Thank you for these discussions; including them will improve the paper. I'm not sure that I've seen people discuss the idea of some parameters being in lazy regimes and others in rich regimes at the same time before; this is in some sense an empirical question, which can be checked by evaluating how much the NTK with respect to only those parameters evolves. Both this and the connection to representation phase transitions would be good to consider a little further with some experimentation.
We keep this exposition for clarity and to make the paper more readable to a broader audience unfamiliar with these algebraic details. The isomorphism in question goes back to Euler (Euler’s theorem) and Gauss (cyclicity of the multiplicative group).
My point was not that you were claiming an original mathematical result here, but rather that you discuss it as if it is a novel point in the context of the grokking literature, when it very much is not. This is a minor point, but if you believe that this discussion is helpful to the reader (I don't really think so, but I'm fine to disagree on that), you should absolutely add an "as previously discussed by Power et al." or similar.
We used β-smoothness as an analytical scaffold to isolate the effect of on convergence. While ReLU is not globally smooth, the descent lemma has known ReLU analogues, as the reviewer noted.
You're still stating mathematical results that are absolutely false in the setting you study. It's not obvious that the ReLU versions of this result imply the same thing, and in any case it is highly misleading as currently written.
Overall: this paper is of primarily theoretical interest, but its theory is neither very rigorous nor very well-situated with respect to the related literature, although the discussion here helped somewhat with the second point. Although there is some waving towards practical impacts in other models, it is extremely unclear that such impacts exist, and in particular the extremely generally named "Adam-LR" scheme absolutely does not directly apply to any model except the toy MLPs considered for this problem. I think there are some underlying interesting ideas here, but I just don't think this paper is quite at the typical bar for NeurIPS papers on these topics.
The paper studies the role of embedding layers in grokking in multi-layer perceptron networks (MLPs) for modular arithmetic tasks. It has two main findings: the generalization is delayed due to fewer gradient updates for rare tokens; embeddings also interact with the first layer weights, and this interaction further impacts embedding layer gradients. To address these, the paper proposes two practical solutions: Frequency-aware sampling to ensure balanced token updates; Embedding-specific learning rate scaling (Adam-LR) based on singular value and frequency analysis.

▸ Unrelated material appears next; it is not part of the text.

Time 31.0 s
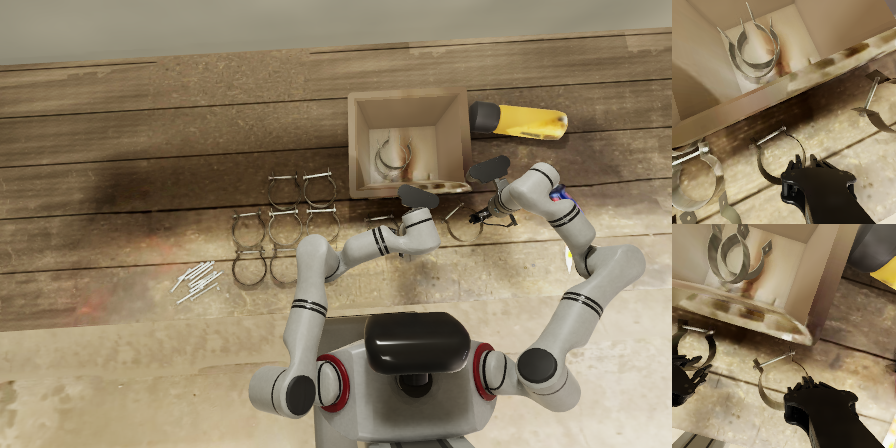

Experiments on synthetic algorithmic datasets confirm their hypotheses and show accelerated grokking and better generalization using their methods.
However, the theoretical analysis and experiments are simple as pointed by all of the reviewers. For example, grokking on modular arithmetic is, and always has been, a toy problem, as pointed by Reviewer Qj1f; There is no empirical evidence that the findings would generalize to more complex architectures and attention blocks as well as simple analysis on small synthetic tasks as pointed by Reviewer SSzz.
Therefore I recommend for rejection and hope the authors think about the significance and improvement of this submission.